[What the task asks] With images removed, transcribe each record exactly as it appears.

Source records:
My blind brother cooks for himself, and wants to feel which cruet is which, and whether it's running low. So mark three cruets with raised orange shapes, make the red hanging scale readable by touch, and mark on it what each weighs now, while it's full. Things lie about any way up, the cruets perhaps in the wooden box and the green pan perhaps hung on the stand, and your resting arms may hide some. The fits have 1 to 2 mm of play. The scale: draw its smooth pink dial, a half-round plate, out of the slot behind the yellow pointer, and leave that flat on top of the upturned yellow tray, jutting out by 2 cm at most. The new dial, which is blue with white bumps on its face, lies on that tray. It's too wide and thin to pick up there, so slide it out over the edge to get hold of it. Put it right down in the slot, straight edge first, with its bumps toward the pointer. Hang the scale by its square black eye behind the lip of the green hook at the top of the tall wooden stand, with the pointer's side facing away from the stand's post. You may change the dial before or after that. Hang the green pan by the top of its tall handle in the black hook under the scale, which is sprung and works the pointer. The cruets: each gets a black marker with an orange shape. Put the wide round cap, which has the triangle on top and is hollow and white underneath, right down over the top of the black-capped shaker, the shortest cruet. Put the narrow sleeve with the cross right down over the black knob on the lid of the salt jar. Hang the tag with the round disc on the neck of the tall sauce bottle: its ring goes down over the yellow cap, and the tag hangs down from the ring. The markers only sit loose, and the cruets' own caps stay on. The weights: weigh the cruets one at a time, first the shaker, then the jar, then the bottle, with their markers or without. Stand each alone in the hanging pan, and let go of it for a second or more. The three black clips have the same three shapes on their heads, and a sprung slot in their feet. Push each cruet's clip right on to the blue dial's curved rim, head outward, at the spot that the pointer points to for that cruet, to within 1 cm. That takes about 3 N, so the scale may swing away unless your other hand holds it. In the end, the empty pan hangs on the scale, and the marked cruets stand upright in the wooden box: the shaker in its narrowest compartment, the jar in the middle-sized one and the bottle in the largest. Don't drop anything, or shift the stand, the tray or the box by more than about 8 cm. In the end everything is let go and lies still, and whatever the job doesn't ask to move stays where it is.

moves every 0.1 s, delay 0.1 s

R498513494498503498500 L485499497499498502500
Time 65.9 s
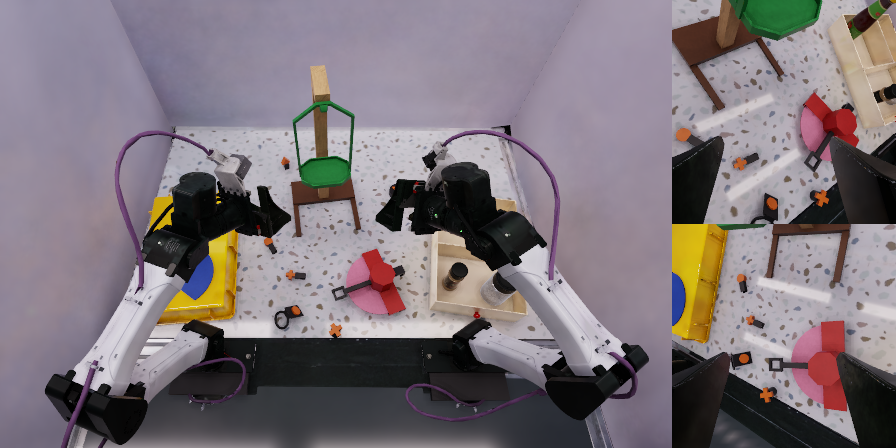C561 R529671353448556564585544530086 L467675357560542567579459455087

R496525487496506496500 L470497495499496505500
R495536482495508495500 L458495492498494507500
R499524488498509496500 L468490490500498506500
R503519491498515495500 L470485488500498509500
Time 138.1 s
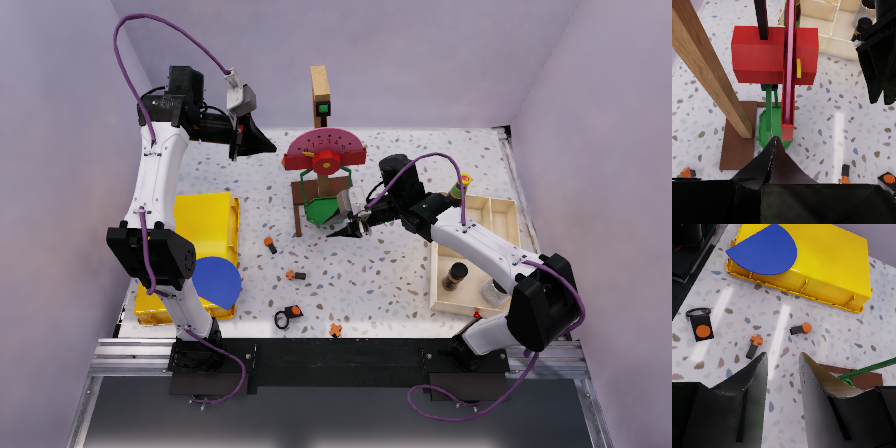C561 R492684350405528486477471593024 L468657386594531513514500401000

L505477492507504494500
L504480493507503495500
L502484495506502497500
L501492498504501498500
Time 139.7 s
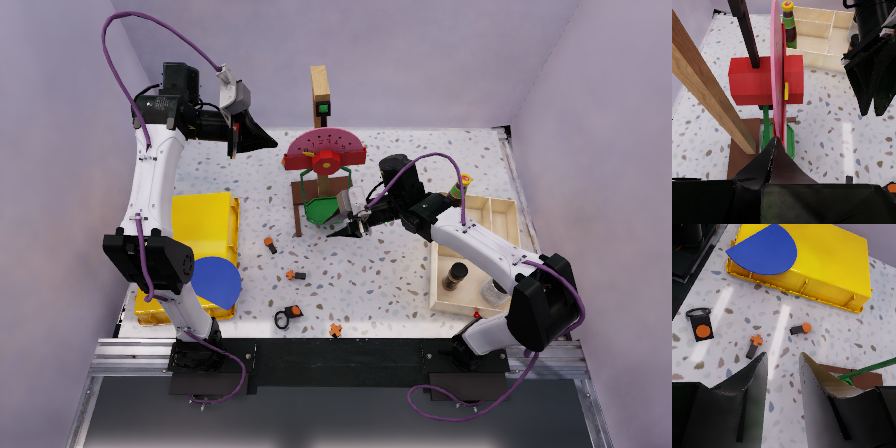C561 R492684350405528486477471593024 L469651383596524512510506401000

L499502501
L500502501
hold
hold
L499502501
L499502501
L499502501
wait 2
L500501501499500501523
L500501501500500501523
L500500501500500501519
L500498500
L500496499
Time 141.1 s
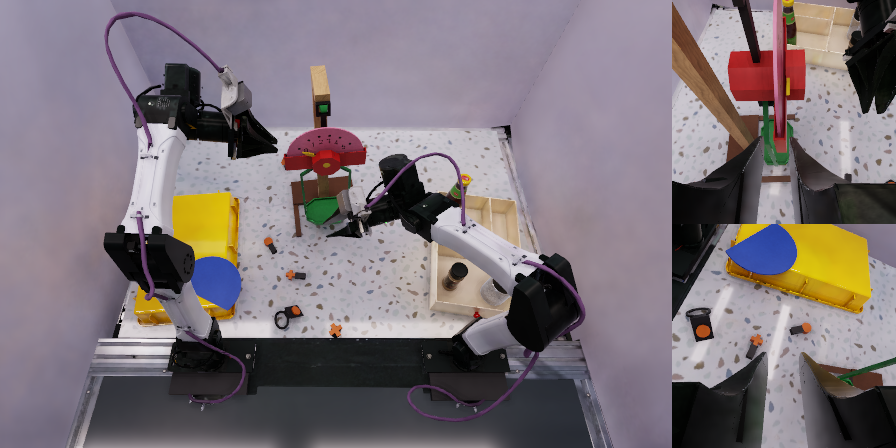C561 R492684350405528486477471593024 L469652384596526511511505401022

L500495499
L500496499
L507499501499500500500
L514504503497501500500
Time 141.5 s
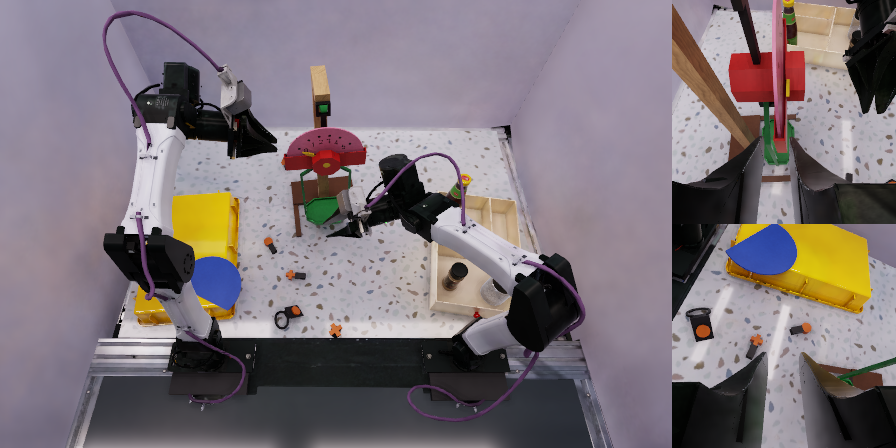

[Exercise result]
My blind brother cooks for himself, and wants to feel which cruet is which, and whether it's running low. So mark three cruets with raised orange shapes, make the red hanging scale readable by touch, and mark on it what each weighs now, while it's full. Things lie about any way up, the cruets perhaps in the wooden box and the green pan perhaps hung on the stand, and your resting arms may hide some. The fits have 1 to 2 mm of play. The scale: draw its smooth pink dial, a half-round plate, out of the slot behind the yellow pointer, and leave that flat on top of the upturned yellow tray, jutting out by 2 cm at most. The new dial, which is blue with white bumps on its face, lies on that tray. It's too wide and thin to pick up there, so slide it out over the edge to get hold of it. Put it right down in the slot, straight edge first, with its bumps toward the pointer. Hang the scale by its square black eye behind the lip of the green hook at the top of the tall wooden stand, with the pointer's side facing away from the stand's post. You may change the dial before or after that. Hang the green pan by the top of its tall handle in the black hook under the scale, which is sprung and works the pointer. The cruets: each gets a black marker with an orange shape. Put the wide round cap, which has the triangle on top and is hollow and white underneath, right down over the top of the black-capped shaker, the shortest cruet. Put the narrow sleeve with the cross right down over the black knob on the lid of the salt jar. Hang the tag with the round disc on the neck of the tall sauce bottle: its ring goes down over the yellow cap, and the tag hangs down from the ring. The markers only sit loose, and the cruets' own caps stay on. The weights: weigh the cruets one at a time, first the shaker, then the jar, then the bottle, with their markers or without. Stand each alone in the hanging pan, and let go of it for a second or more. The three black clips have the same three shapes on their heads, and a sprung slot in their feet. Push each cruet's clip right on to the blue dial's curved rim, head outward, at the spot that the pointer points to for that cruet, to within 1 cm. That takes about 3 N, so the scale may swing away unless your other hand holds it. In the end, the empty pan hangs on the scale, and the marked cruets stand upright in the wooden box: the shaker in its narrowest compartment, the jar in the middle-sized one and the bottle in the largest. Don't drop anything, or shift the stand, the tray or the box by more than about 8 cm. In the end everything is let go and lies still, and whatever the job doesn't ask to move stays where it is.

moves every 0.1 s, delay 0.1 s

R498513494498503498500 L485499497499498502500
Time 65.9 s
C561 R529671353448556564585544530086 L467675357560542567579459455087

R496525487496506496500 L470497495499496505500
R495536482495508495500 L458495492498494507500
R499524488498509496500 L468490490500498506500
R503519491498515495500 L470485488500498509500
Time 138.1 s
C561 R492684350405528486477471593024 L468657386594531513514500401000

L505477492507504494500
L504480493507503495500
L502484495506502497500
L501492498504501498500
Time 139.7 s
C561 R492684350405528486477471593024 L469651383596524512510506401000

L499502501
L500502501
hold
hold
L499502501
L499502501
L499502501
wait 2
L500501501499500501523
L500501501500500501523
L500500501500500501519
L500498500
L500496499
Time 141.1 s
C561 R492684350405528486477471593024 L469652384596526511511505401022

L500495499
L500496499
L507499501499500500500
L514504503497501500500
Time 141.5 s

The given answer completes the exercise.